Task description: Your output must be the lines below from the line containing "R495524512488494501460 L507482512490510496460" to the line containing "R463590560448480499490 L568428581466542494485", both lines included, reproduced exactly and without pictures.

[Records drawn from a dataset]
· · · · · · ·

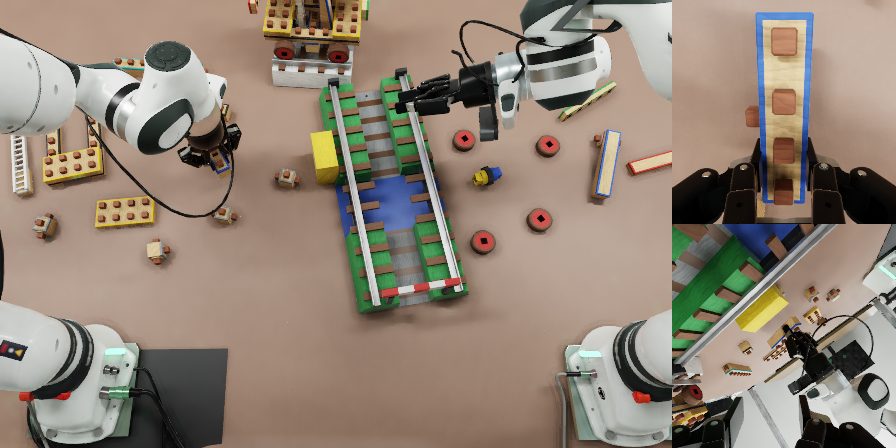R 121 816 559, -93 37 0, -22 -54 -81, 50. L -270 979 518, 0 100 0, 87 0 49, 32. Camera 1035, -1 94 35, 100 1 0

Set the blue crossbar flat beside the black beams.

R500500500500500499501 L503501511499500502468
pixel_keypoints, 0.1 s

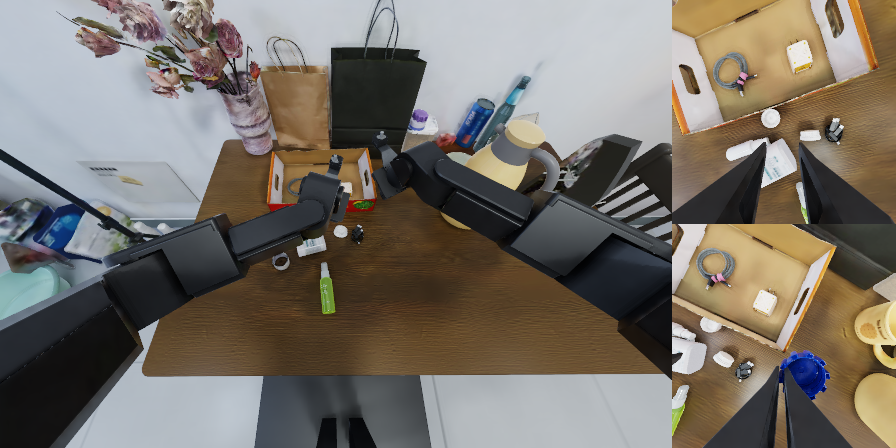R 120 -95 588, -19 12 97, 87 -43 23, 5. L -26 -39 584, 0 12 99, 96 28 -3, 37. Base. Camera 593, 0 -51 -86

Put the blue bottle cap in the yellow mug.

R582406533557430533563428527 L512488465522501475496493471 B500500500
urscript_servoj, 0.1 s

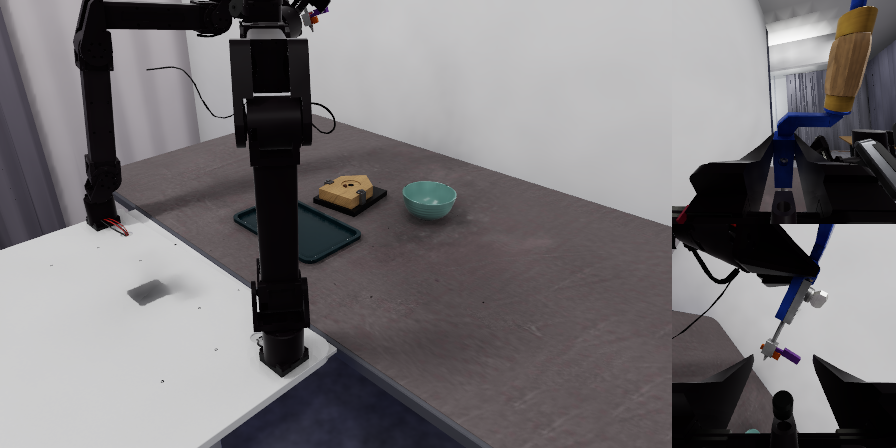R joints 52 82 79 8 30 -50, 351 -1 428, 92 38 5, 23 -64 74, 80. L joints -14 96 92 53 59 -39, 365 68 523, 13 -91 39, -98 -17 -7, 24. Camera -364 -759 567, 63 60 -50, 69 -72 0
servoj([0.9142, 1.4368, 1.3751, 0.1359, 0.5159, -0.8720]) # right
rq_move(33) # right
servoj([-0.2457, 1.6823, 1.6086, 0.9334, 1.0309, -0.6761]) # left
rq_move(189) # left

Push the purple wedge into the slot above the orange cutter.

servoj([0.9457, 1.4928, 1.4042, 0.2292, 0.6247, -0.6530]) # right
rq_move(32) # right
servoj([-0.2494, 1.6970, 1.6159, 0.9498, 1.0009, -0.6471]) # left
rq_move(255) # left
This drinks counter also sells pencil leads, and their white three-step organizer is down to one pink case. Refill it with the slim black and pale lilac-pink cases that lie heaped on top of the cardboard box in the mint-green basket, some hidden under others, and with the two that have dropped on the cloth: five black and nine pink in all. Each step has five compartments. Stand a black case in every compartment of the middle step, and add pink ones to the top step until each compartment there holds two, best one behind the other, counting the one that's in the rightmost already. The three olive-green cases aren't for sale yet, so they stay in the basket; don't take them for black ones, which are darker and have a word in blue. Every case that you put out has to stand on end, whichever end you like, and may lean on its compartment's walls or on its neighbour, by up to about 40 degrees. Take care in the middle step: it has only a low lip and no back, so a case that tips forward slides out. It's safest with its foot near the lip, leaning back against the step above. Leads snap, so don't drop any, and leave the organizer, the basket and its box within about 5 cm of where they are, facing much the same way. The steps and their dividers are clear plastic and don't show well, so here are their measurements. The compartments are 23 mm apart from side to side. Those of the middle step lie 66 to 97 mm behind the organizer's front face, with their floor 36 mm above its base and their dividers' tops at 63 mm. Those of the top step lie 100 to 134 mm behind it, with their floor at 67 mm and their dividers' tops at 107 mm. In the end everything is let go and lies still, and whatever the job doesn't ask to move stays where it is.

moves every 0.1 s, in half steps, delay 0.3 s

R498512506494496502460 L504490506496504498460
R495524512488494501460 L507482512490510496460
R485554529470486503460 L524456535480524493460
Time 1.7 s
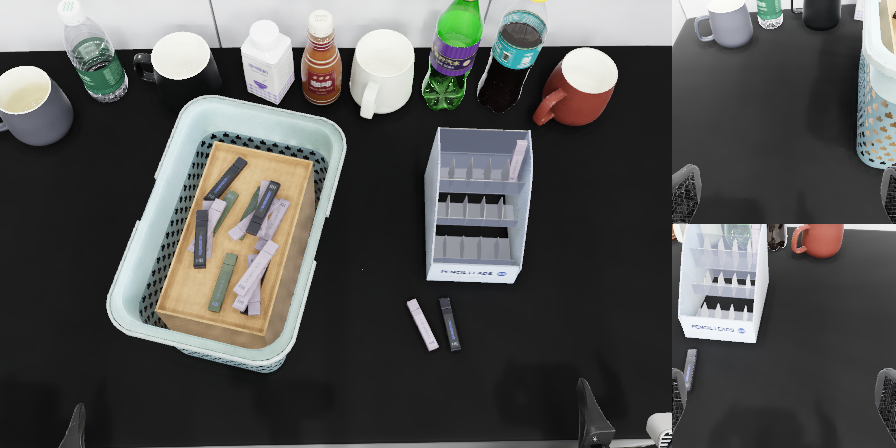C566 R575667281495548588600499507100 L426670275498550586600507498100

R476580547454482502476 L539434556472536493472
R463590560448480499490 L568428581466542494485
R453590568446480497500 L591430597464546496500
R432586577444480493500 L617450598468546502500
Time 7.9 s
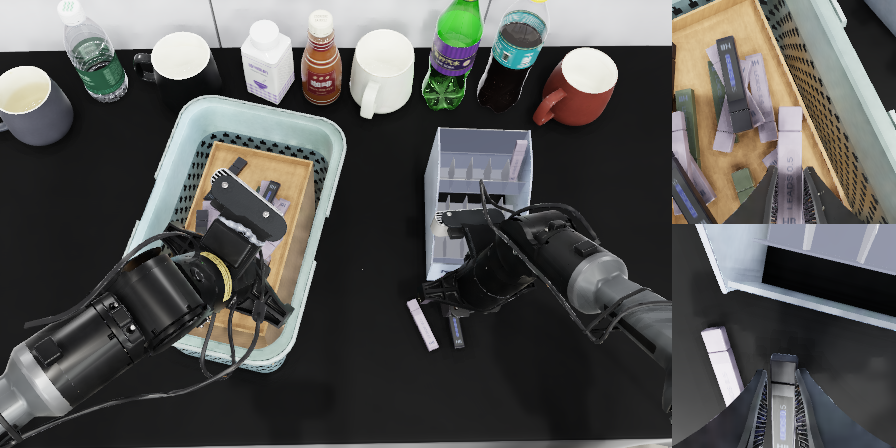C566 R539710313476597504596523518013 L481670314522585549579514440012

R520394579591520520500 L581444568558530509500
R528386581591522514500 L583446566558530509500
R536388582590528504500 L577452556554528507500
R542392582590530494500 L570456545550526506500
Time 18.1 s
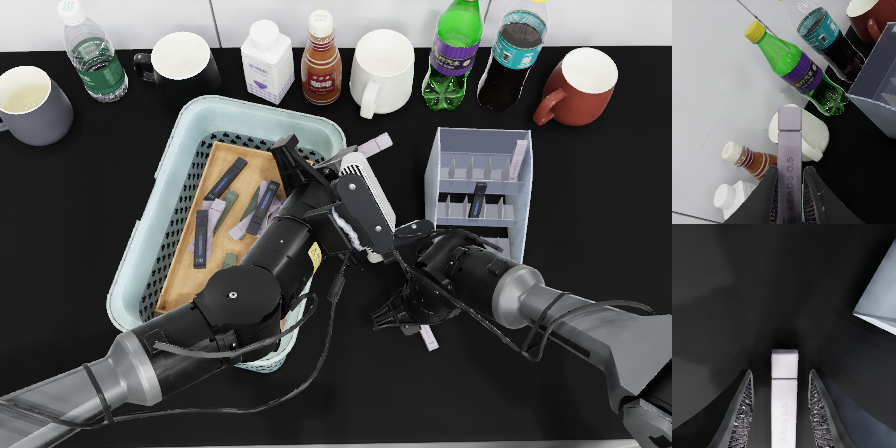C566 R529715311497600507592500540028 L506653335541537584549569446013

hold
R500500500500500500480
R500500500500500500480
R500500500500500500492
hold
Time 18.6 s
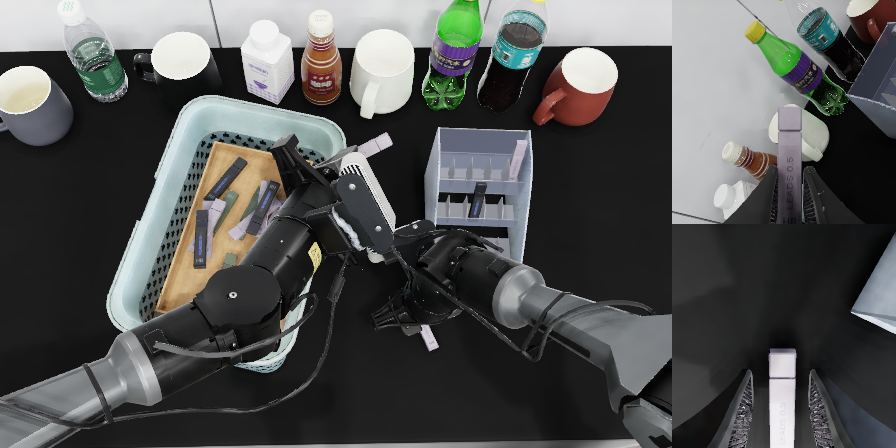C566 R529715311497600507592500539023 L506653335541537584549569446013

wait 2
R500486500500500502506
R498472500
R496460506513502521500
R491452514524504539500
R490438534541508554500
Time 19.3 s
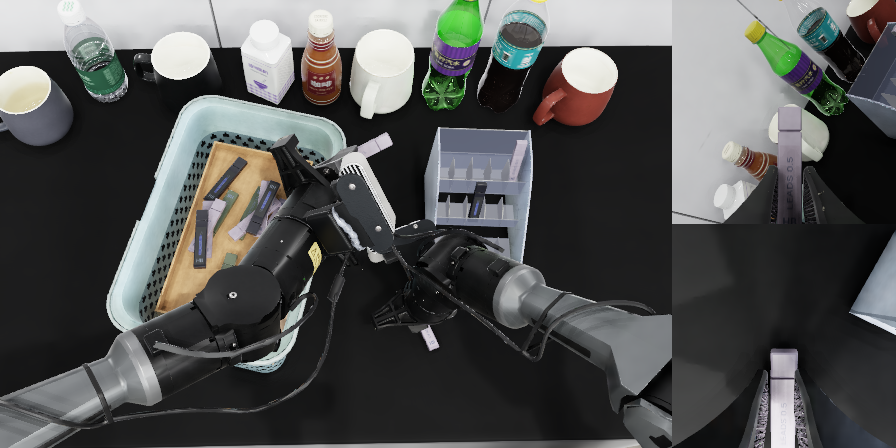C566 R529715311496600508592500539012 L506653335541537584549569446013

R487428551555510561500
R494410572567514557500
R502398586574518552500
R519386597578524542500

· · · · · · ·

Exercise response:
R495524512488494501460 L507482512490510496460
R485554529470486503460 L524456535480524493460
Time 1.7 s
C566 R575667281495548588600499507100 L426670275498550586600507498100

R476580547454482502476 L539434556472536493472
R463590560448480499490 L568428581466542494485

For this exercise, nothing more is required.